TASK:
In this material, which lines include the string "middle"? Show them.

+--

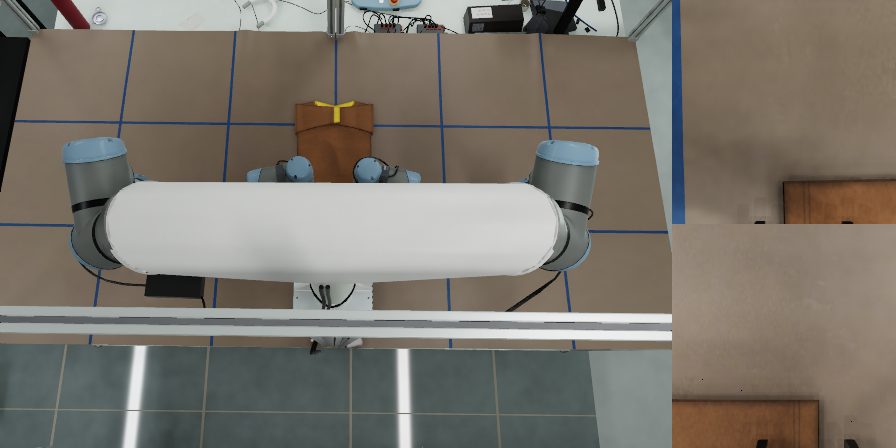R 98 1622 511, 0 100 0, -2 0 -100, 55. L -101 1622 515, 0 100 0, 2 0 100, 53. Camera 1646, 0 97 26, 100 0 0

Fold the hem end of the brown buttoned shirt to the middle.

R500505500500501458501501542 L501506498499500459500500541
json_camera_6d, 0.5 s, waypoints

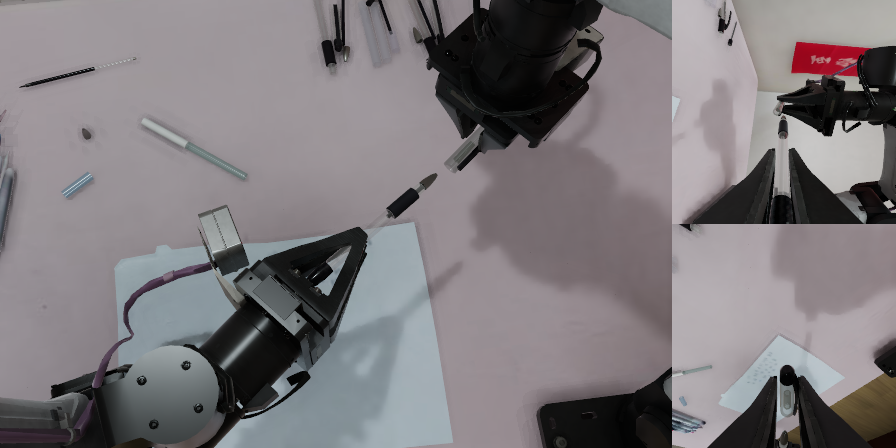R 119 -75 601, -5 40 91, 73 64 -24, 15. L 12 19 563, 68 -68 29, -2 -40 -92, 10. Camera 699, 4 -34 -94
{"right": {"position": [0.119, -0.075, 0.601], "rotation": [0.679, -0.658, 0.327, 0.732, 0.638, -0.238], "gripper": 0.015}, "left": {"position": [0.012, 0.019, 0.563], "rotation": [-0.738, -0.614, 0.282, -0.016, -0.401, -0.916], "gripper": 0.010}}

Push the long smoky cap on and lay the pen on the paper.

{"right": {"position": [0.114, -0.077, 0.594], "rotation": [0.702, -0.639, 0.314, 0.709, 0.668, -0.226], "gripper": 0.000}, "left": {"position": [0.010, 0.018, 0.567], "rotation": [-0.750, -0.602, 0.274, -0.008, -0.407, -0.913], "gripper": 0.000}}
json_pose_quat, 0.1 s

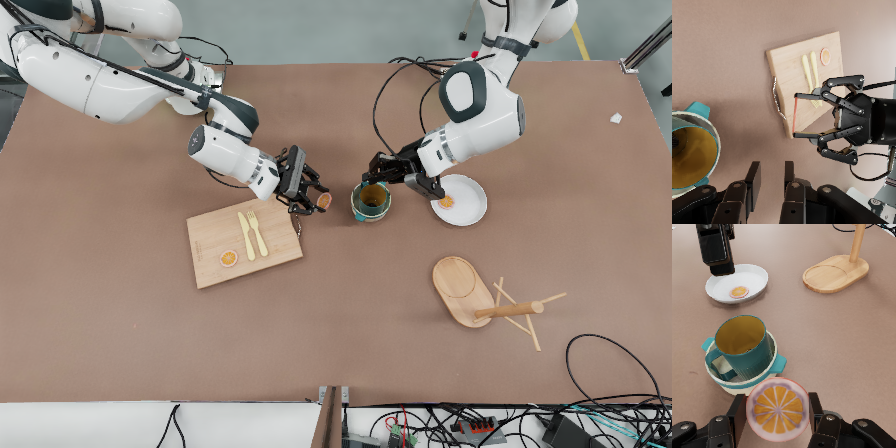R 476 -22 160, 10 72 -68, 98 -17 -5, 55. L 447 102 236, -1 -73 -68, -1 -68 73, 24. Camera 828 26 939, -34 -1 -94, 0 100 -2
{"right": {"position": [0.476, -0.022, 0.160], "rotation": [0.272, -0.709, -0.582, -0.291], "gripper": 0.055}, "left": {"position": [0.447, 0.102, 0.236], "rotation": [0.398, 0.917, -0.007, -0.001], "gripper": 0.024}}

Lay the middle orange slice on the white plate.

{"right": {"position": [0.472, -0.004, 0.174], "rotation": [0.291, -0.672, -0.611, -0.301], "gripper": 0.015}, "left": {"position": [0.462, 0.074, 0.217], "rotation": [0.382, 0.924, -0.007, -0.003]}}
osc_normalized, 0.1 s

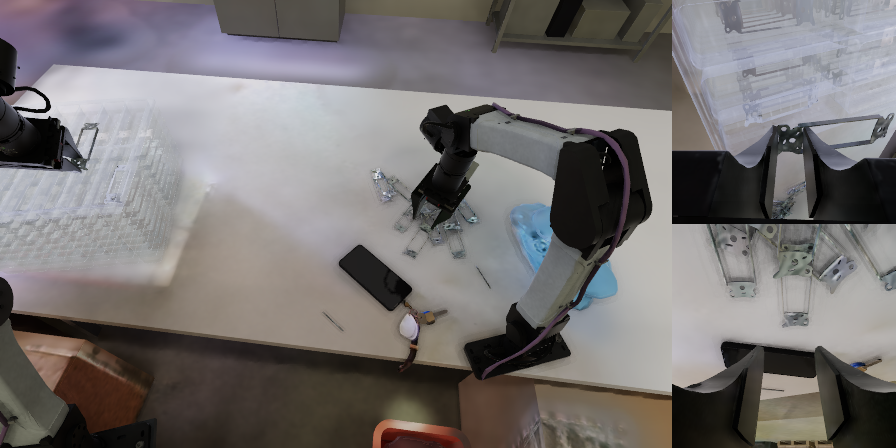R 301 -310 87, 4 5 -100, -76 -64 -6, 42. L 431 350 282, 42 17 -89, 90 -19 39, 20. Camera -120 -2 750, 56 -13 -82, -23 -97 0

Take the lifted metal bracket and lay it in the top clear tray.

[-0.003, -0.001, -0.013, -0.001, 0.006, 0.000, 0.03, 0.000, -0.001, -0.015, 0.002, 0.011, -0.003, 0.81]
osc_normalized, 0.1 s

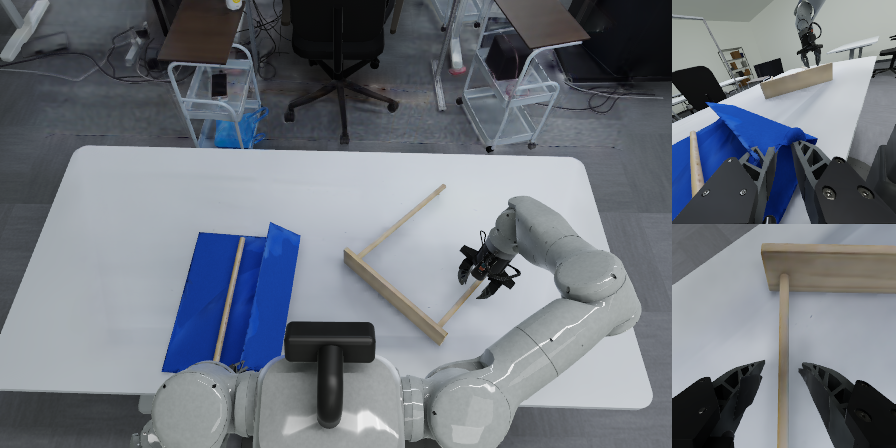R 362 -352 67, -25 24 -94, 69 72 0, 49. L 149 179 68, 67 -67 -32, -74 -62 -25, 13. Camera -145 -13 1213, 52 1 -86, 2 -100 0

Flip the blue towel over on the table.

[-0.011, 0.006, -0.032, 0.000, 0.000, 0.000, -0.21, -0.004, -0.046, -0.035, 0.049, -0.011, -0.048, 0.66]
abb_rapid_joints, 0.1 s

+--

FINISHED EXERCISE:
Fold the hem end of the brown buttoned shirt to the middle.
Lay the middle orange slice on the white plate.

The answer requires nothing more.